Em 15 de outubro de 2020, um turista publicou no site russo Dzen um relato com fotos do local: "Continuamos nossa viagem de carro pelo Daguestão... descobrimos que, a 40 km de Derbent, perto de Belidji, existe um pequeno lago quente e turvo, com água considerada medicinal e rejuvenescedora. A água é marrom, salgada, sem cheiro e tem temperatura em torno de 50°C a 60°C. Assustador... Mas a principal atração é que a água pega fogo (!!!), e é possível tocar a chama sem se queimar." As coordenadas fornecidas coincidem com Belidzhi, no Daguestão, conforme verificado no Google Earth e Yandex Maps.

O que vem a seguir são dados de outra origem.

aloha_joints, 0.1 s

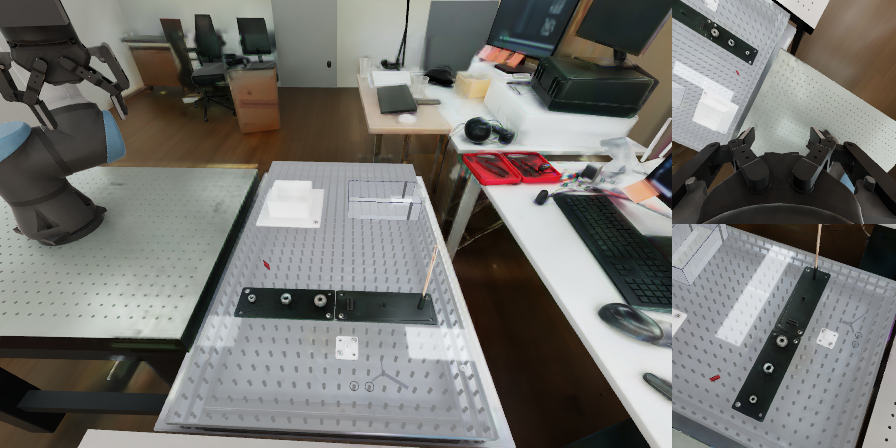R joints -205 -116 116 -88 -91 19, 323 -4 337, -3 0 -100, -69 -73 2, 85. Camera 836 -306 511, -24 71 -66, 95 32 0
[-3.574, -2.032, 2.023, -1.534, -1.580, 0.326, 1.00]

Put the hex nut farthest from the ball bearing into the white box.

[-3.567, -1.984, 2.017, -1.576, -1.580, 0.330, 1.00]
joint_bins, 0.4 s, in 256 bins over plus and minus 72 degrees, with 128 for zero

Um vídeo publicado em 2022 no YouTube por um blogueiro mostra o poço em Belidzhi, sua chegada de carro e um mergulho com familiares. Ele afirmou: "O poço termal de Beliji (Belidzhi) também conhecido como 'Goryachka', está localizado a 1 km da costa do Mar Cáspio... A temperatura da água é de aproximadamente 40°C (104°F), e sua composição é cloreto de cálcio. Os minerais contêm predominantemente iodo (até 30 mg/L), bromo (200-250 mg/L) e bário (300 mg/L)."
Explicação científica do fenômeno
Humberto Marotta Ribeiro, da UFF, explicou que "o fenômeno de água com chamas é, sim, possível". "É conhecido em lagos que congelam em parte do ano e cujo fundo pode apresentar sedimentos orgânicos e/ou sistemas geológicos associados a gás natural ou petróleo, embora não seja restrito a regiões frias. A explicação mais provável é o escape de gás inflamável, principalmente metano, junto com a água." O especialista citou como exemplo um vídeo da BBC no YouTube intitulado "Lagos de metano congelado são potenciais desastres", que mostra chamas em um lago sob a neve.

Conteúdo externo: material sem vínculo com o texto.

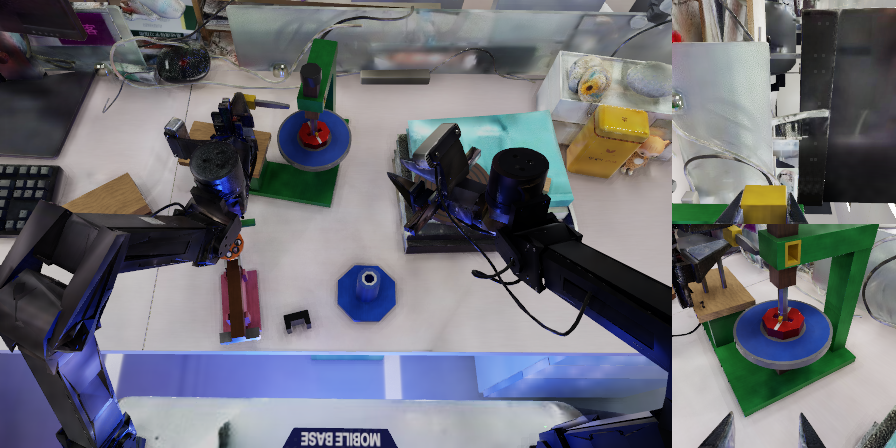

Questionado se a chama queima, Ribeiro afirmou: "A chama queima, sim. O que ocorre é que a combustão se concentra no gás que sai da água, e não na água. A água absorve calor, molha a pele e reduz o tempo e a intensidade do contato direto com a chama. Ainda assim, não é uma situação segura. Caso a pessoa permanecesse mais tempo, o fluxo de gás fosse maior ou a chama tocasse diretamente a pele, poderia haver queimadura."

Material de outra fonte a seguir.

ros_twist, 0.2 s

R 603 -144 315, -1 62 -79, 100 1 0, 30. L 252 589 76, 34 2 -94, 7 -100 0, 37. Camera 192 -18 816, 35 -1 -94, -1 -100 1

O professor detalhou que "esse gás metano pode ter diferentes origens naturais, desde a decomposição de matéria orgânica recente, presente nos sedimentos de fundo, até processos geológicos de milhares a milhões de anos, em camadas ainda mais profundas associadas ao gás natural". "Em temperatura ambiente, a combustão do metano em contato com o oxigênio atmosférico precisa de ignição natural ou humana. Para ter uma ideia do seu poder combustível, o metano é o principal constituinte do gás natural que usamos como fonte de energia."
Sobre a temperatura da água e da chama, Ribeiro explicou: "A água pode ser gelada ou até morna, dependendo da origem da fonte. O fato de haver chama não significa necessariamente que a água seja quente, porque quem queima é o gás acima da água, não a água em si. Em condição ideal, uma chama de metano no ar pode atingir temperaturas da ordem de 1.900 °C, mas, ao ar livre, com mistura irregular de gás e oxigênio, vento, água e perda de calor, a temperatura real pode ser muito menor e variar bastante no trajeto do bombeamento."
Conclusão: é #FATO
Com base na análise de múltiplas fontes, incluindo publicações de veículos russos, relatos de turistas, vídeos no YouTube e a explicação do especialista da UFF, o vídeo é verdadeiro. O fenômeno ocorre devido ao escape de gás metano junto com a água, que queima sem causar danos imediatos ao banhista devido à proteção da água e ao curto tempo de exposição. No entanto, a situação é potencialmente perigosa e não deve ser replicada sem os devidos cuidados.